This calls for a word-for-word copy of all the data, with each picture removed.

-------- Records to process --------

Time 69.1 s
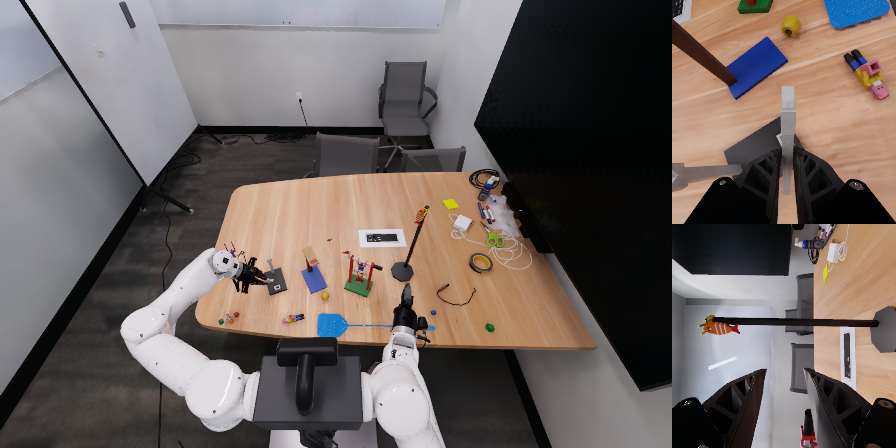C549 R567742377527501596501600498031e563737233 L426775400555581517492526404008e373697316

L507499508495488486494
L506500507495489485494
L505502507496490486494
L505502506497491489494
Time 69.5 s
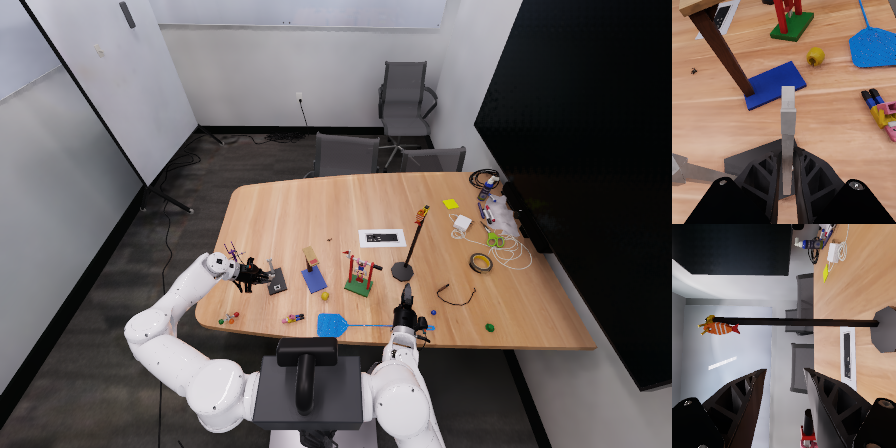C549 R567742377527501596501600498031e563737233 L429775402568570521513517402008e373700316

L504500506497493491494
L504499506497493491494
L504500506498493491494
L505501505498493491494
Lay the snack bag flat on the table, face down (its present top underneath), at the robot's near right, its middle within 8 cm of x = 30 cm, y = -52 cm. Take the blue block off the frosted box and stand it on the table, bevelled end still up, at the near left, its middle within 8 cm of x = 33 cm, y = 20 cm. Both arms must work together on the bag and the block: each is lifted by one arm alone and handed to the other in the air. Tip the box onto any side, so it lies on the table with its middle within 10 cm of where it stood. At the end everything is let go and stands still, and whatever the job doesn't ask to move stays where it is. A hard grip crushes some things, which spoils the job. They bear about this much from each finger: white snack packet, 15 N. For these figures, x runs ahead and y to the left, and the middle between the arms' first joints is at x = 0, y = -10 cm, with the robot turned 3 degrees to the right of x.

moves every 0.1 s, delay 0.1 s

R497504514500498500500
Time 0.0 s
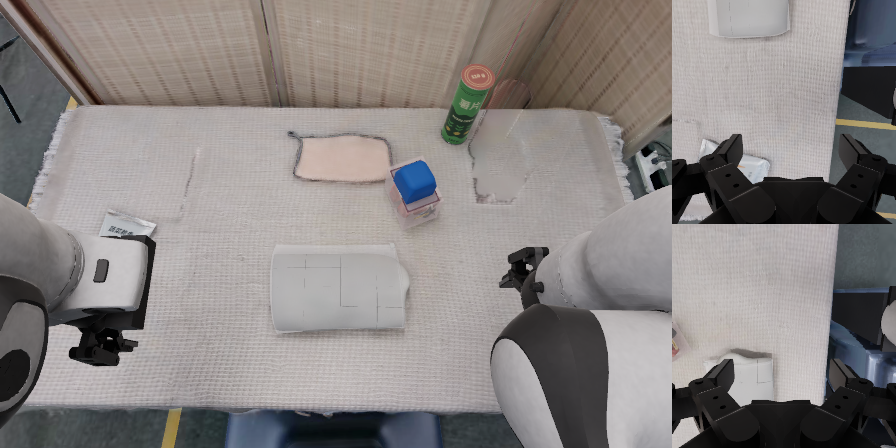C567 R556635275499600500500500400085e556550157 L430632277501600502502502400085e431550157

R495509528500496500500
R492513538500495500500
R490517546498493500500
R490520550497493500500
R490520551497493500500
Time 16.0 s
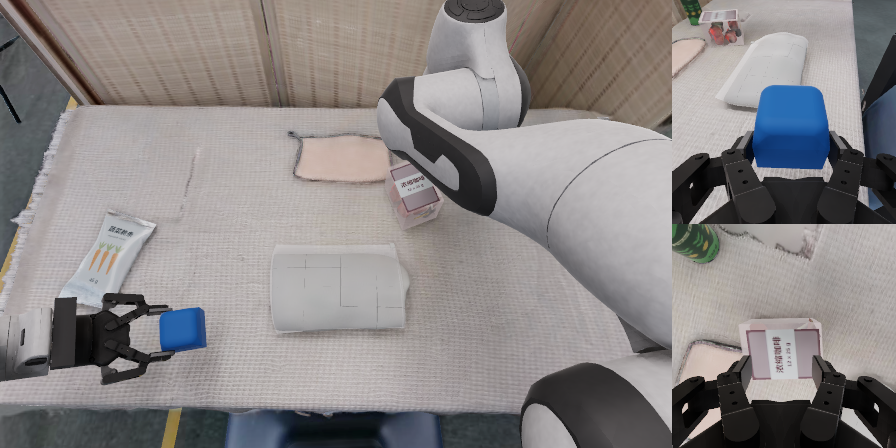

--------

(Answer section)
Time 69.1 s
C549 R567742377527501596501600498031e563737233 L426775400555581517492526404008e373697316

L507499508495488486494
L506500507495489485494
L505502507496490486494
L505502506497491489494
Time 69.5 s
C549 R567742377527501596501600498031e563737233 L429775402568570521513517402008e373700316

L504500506497493491494
L504499506497493491494
L504500506498493491494
L505501505498493491494
Lay the snack bag flat on the table, face down (its present top underneath), at the robot's near right, its middle within 8 cm of x = 30 cm, y = -52 cm. Take the blue block off the frosted box and stand it on the table, bevelled end still up, at the near left, its middle within 8 cm of x = 33 cm, y = 20 cm. Both arms must work together on the bag and the block: each is lifted by one arm alone and handed to the other in the air. Tip the box onto any side, so it lies on the table with its middle within 10 cm of where it stood. At the end everything is let go and stands still, and whatever the job doesn't ask to move stays where it is. A hard grip crushes some things, which spoils the job. They bear about this much from each finger: white snack packet, 15 N. For these figures, x runs ahead and y to the left, and the middle between the arms' first joints is at x = 0, y = -10 cm, with the robot turned 3 degrees to the right of x.

moves every 0.1 s, delay 0.1 s

R497504514500498500500
Time 0.0 s
C567 R556635275499600500500500400085e556550157 L430632277501600502502502400085e431550157

R495509528500496500500
R492513538500495500500
R490517546498493500500
R490520550497493500500
R490520551497493500500
Time 16.0 s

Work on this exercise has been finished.